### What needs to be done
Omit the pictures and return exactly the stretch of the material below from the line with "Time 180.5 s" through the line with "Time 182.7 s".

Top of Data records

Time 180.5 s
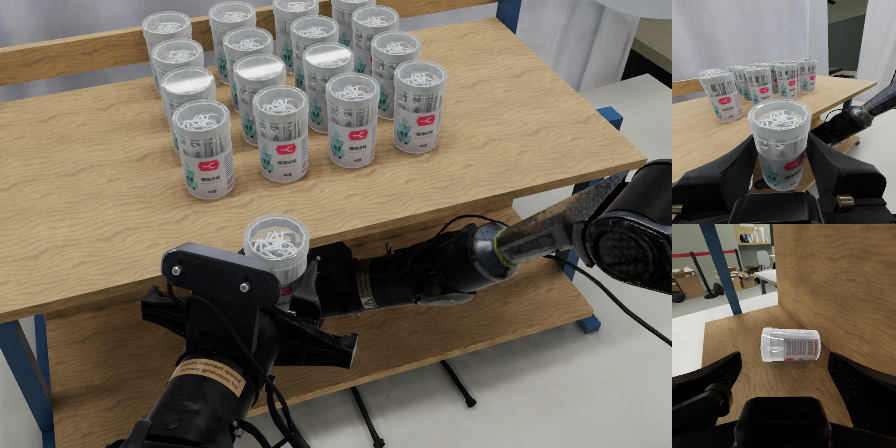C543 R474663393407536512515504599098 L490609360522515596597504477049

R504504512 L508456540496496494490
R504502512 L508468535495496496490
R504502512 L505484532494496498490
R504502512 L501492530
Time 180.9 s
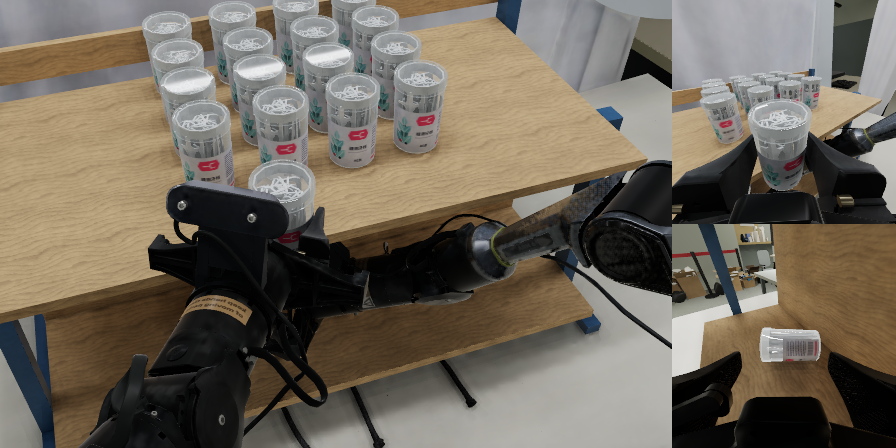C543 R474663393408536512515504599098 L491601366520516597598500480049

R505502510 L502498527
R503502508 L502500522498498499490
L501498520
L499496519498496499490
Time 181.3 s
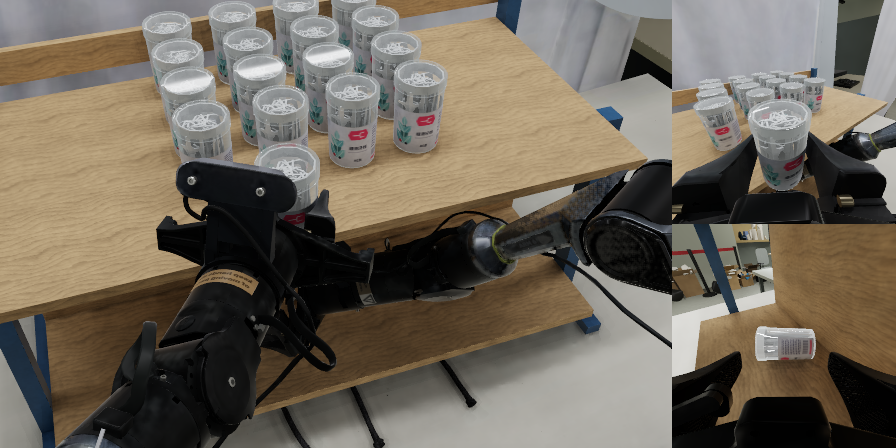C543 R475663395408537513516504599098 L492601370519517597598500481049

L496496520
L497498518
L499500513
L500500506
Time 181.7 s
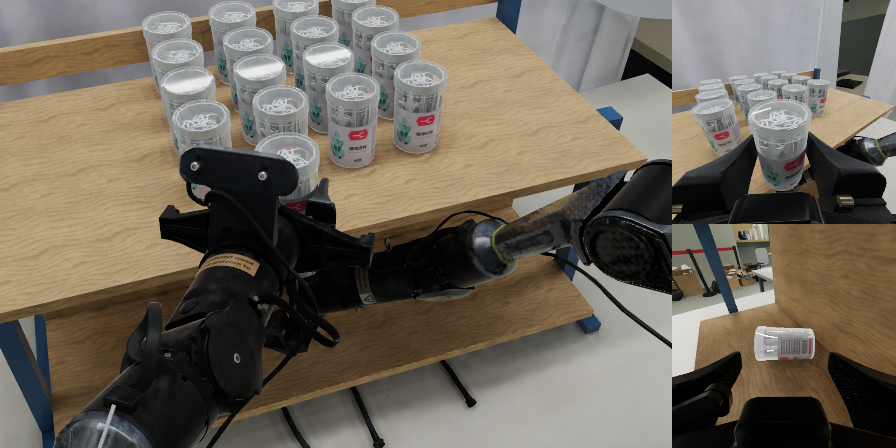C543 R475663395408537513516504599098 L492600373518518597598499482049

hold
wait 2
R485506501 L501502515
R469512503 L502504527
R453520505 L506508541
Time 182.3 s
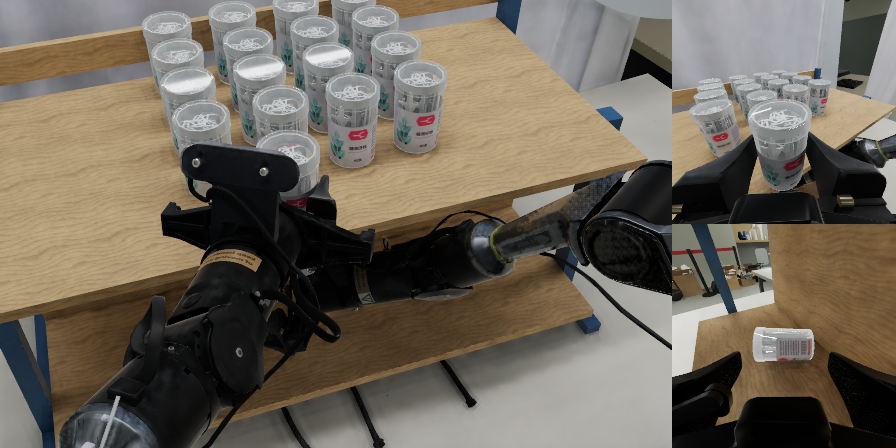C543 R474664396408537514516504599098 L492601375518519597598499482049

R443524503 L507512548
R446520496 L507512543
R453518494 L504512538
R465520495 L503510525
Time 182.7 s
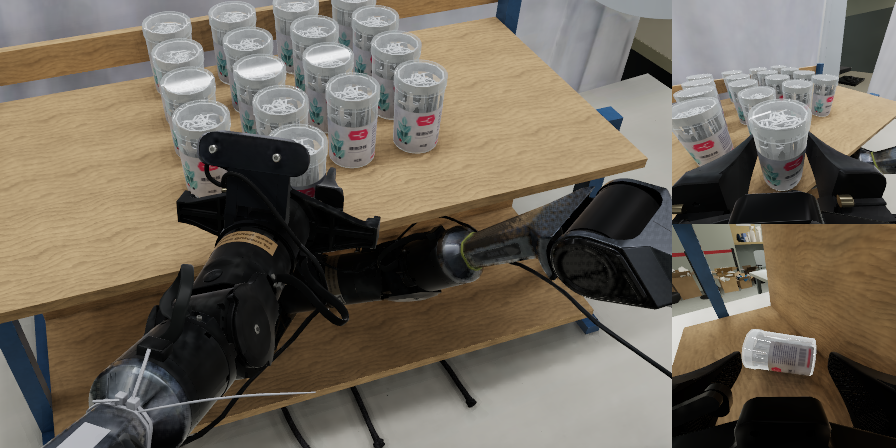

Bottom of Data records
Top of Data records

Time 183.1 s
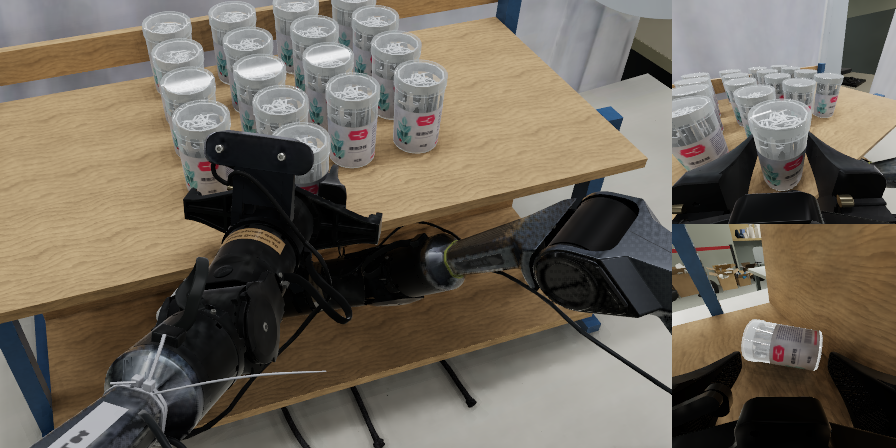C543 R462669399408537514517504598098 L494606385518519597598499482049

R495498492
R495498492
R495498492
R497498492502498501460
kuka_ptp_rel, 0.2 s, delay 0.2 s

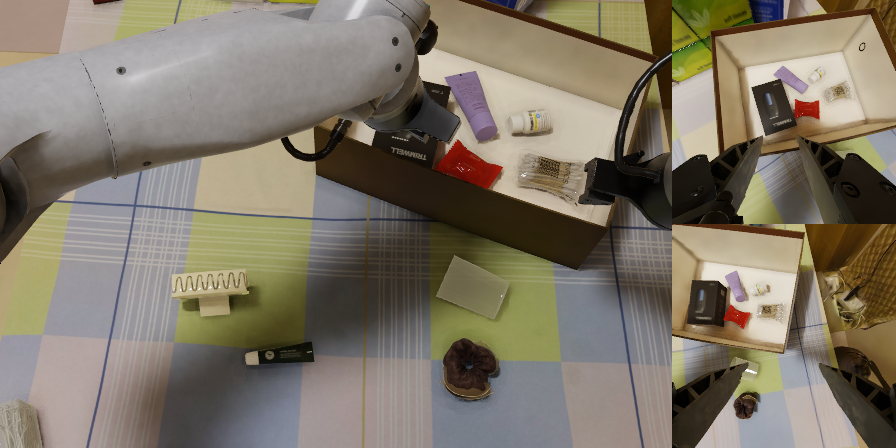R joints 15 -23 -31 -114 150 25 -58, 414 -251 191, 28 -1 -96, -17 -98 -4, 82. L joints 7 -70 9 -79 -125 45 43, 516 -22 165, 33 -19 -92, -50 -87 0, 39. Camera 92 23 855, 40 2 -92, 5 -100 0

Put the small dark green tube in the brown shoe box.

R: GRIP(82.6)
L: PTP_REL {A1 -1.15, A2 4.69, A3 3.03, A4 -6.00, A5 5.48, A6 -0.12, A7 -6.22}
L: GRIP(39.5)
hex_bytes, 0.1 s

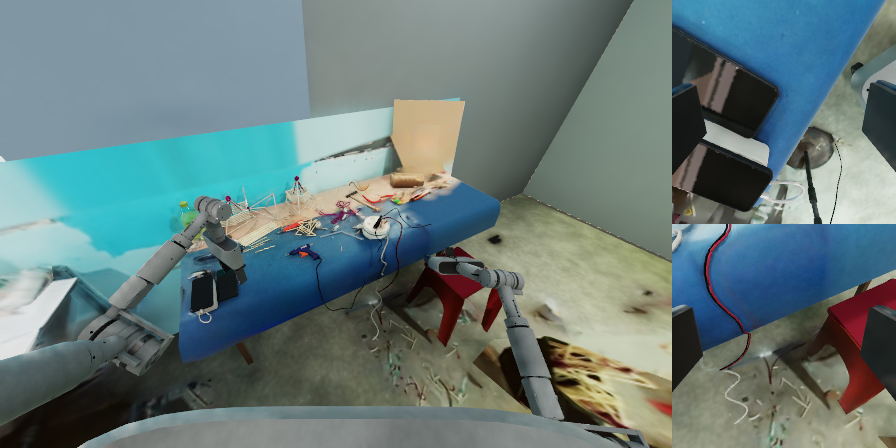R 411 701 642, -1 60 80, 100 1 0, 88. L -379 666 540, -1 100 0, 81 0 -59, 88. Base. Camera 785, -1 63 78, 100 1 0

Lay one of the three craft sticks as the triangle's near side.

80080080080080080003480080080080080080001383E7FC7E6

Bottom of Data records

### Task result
Time 180.5 s
C543 R474663393407536512515504599098 L490609360522515596597504477049

R504504512 L508456540496496494490
R504502512 L508468535495496496490
R504502512 L505484532494496498490
R504502512 L501492530
Time 180.9 s
C543 R474663393408536512515504599098 L491601366520516597598500480049

R505502510 L502498527
R503502508 L502500522498498499490
L501498520
L499496519498496499490
Time 181.3 s
C543 R475663395408537513516504599098 L492601370519517597598500481049

L496496520
L497498518
L499500513
L500500506
Time 181.7 s
C543 R475663395408537513516504599098 L492600373518518597598499482049

hold
wait 2
R485506501 L501502515
R469512503 L502504527
R453520505 L506508541
Time 182.3 s
C543 R474664396408537514516504599098 L492601375518519597598499482049

R443524503 L507512548
R446520496 L507512543
R453518494 L504512538
R465520495 L503510525
Time 182.7 s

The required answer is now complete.